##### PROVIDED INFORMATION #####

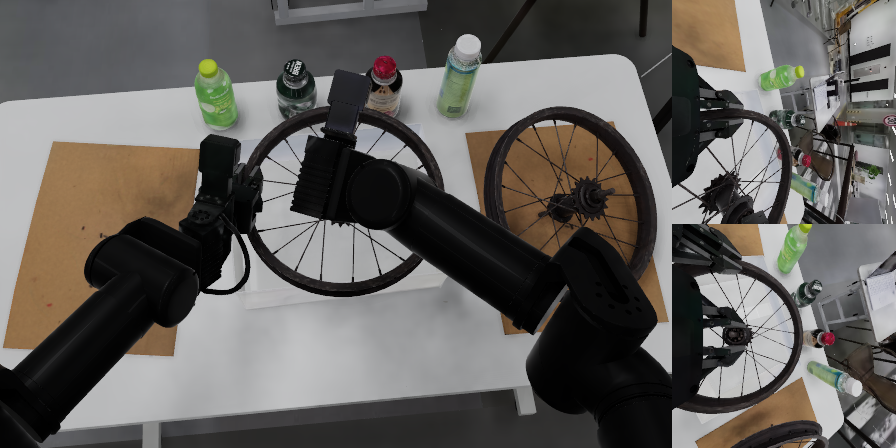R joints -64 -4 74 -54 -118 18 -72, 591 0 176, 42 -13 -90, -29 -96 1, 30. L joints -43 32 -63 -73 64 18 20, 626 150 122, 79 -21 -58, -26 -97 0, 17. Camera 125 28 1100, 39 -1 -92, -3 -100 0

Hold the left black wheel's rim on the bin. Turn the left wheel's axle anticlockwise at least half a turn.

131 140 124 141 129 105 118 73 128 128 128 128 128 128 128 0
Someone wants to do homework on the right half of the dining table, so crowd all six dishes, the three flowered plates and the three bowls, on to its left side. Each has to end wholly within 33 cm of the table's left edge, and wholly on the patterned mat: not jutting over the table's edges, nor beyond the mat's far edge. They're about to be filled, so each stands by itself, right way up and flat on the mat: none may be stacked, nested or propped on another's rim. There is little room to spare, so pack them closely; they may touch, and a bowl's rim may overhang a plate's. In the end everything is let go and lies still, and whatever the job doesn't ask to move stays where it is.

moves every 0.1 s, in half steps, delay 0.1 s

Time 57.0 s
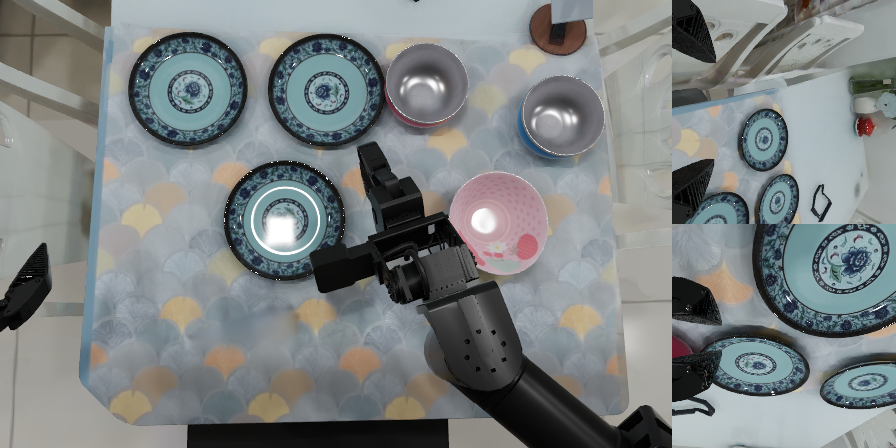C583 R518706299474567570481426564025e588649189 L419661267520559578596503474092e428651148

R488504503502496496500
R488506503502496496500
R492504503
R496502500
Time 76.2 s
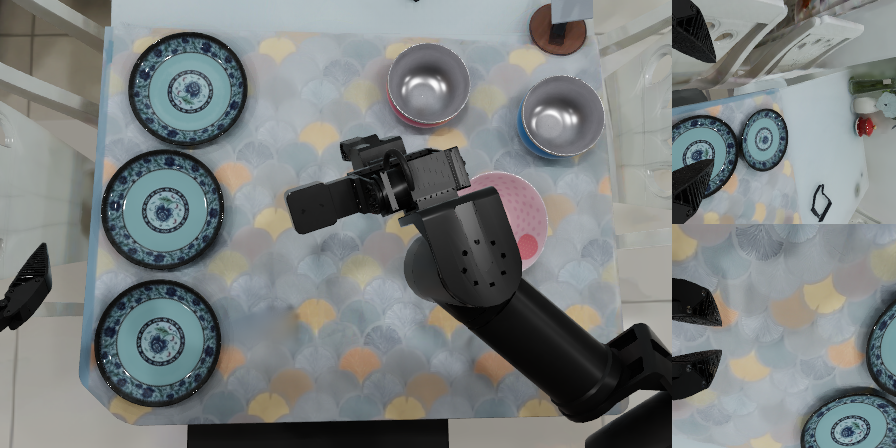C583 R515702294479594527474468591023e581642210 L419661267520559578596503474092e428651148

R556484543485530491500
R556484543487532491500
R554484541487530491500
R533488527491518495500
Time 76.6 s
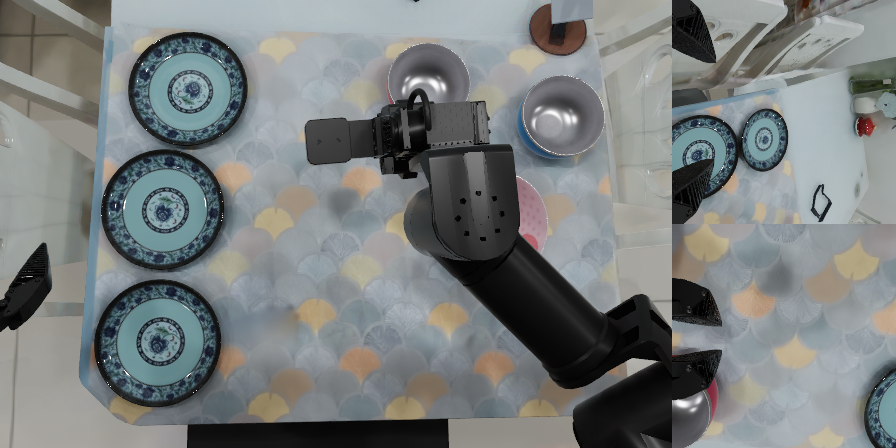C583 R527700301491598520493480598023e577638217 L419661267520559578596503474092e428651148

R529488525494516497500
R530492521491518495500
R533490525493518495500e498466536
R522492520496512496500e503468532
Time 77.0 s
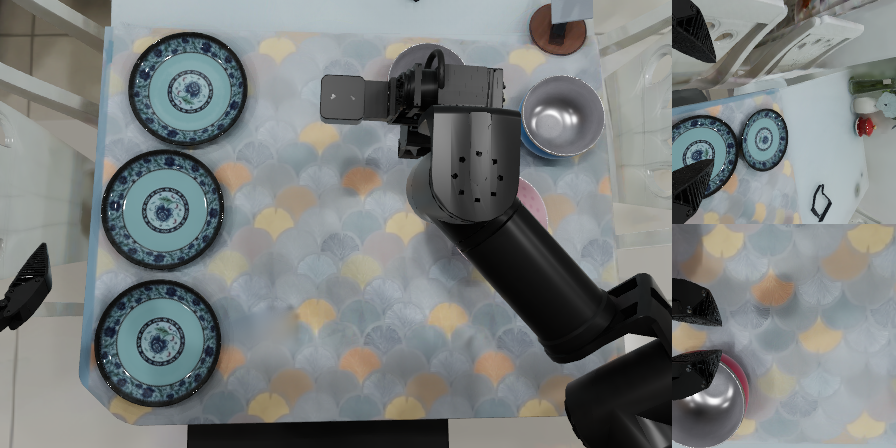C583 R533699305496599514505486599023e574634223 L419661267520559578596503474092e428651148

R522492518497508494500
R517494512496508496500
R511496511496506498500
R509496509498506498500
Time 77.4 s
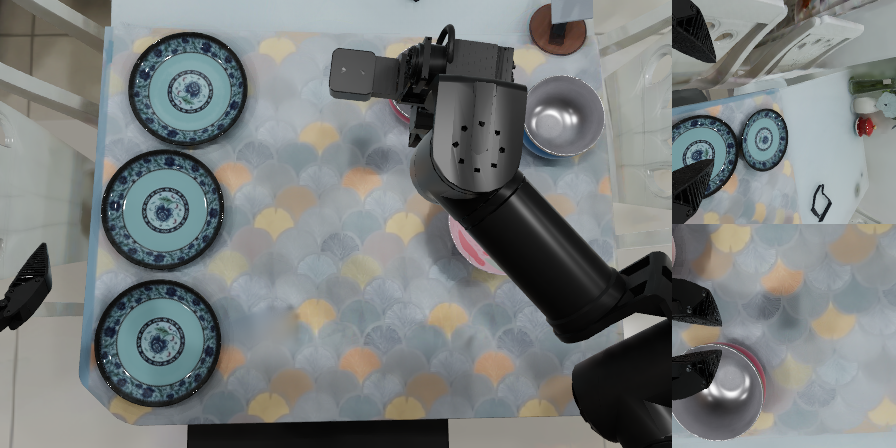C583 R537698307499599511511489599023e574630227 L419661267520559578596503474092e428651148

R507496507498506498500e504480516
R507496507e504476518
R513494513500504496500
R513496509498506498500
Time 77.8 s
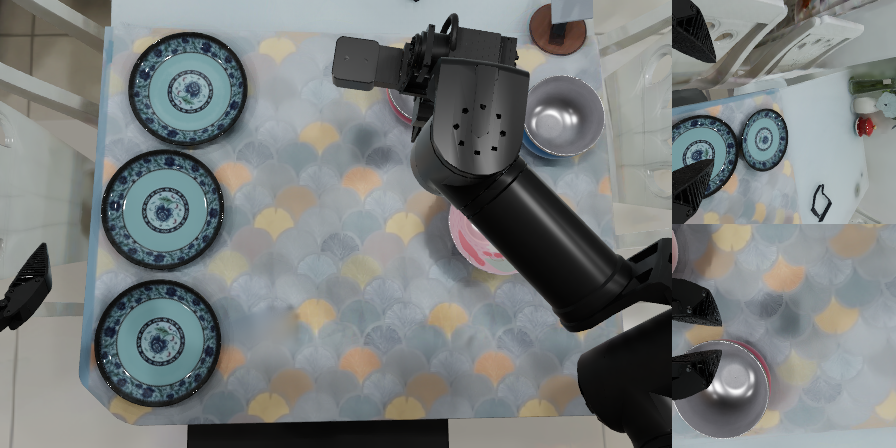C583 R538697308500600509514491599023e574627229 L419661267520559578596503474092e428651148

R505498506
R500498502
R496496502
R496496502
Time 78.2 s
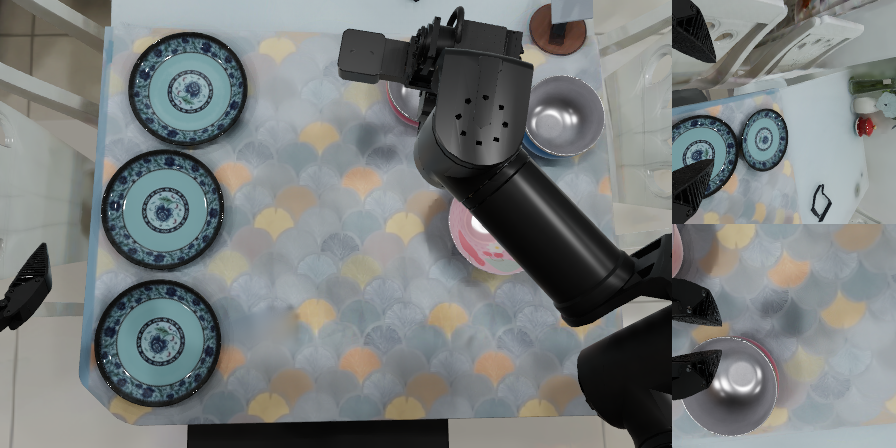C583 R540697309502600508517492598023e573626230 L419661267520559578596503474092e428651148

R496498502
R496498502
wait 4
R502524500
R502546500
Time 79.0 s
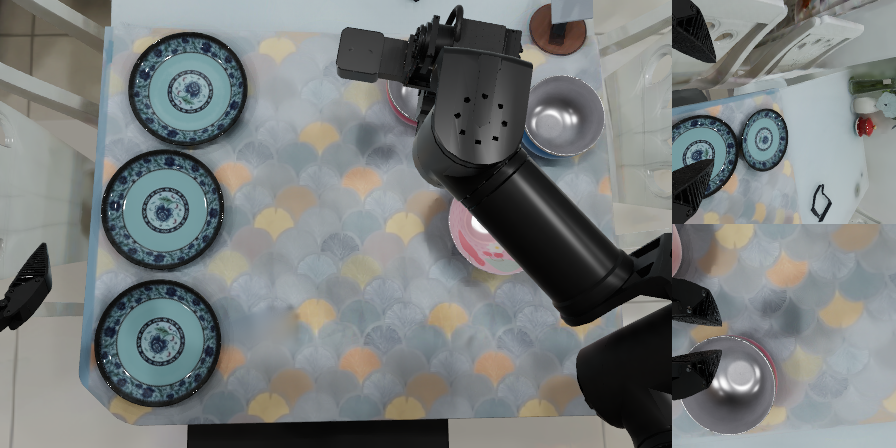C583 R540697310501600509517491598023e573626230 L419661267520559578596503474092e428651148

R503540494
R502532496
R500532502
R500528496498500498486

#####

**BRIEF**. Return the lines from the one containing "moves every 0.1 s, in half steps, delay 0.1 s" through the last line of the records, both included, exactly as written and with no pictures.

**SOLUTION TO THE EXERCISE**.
moves every 0.1 s, in half steps, delay 0.1 s

Time 57.0 s
C583 R518706299474567570481426564025e588649189 L419661267520559578596503474092e428651148

R488504503502496496500
R488506503502496496500
R492504503
R496502500
Time 76.2 s
C583 R515702294479594527474468591023e581642210 L419661267520559578596503474092e428651148

R556484543485530491500
R556484543487532491500
R554484541487530491500
R533488527491518495500
Time 76.6 s
C583 R527700301491598520493480598023e577638217 L419661267520559578596503474092e428651148

R529488525494516497500
R530492521491518495500
R533490525493518495500e498466536
R522492520496512496500e503468532
Time 77.0 s
C583 R533699305496599514505486599023e574634223 L419661267520559578596503474092e428651148

R522492518497508494500
R517494512496508496500
R511496511496506498500
R509496509498506498500
Time 77.4 s
C583 R537698307499599511511489599023e574630227 L419661267520559578596503474092e428651148

R507496507498506498500e504480516
R507496507e504476518
R513494513500504496500
R513496509498506498500
Time 77.8 s
C583 R538697308500600509514491599023e574627229 L419661267520559578596503474092e428651148

R505498506
R500498502
R496496502
R496496502
Time 78.2 s
C583 R540697309502600508517492598023e573626230 L419661267520559578596503474092e428651148

R496498502
R496498502
wait 4
R502524500
R502546500
Time 79.0 s
C583 R540697310501600509517491598023e573626230 L419661267520559578596503474092e428651148

R503540494
R502532496
R500532502
R500528496498500498486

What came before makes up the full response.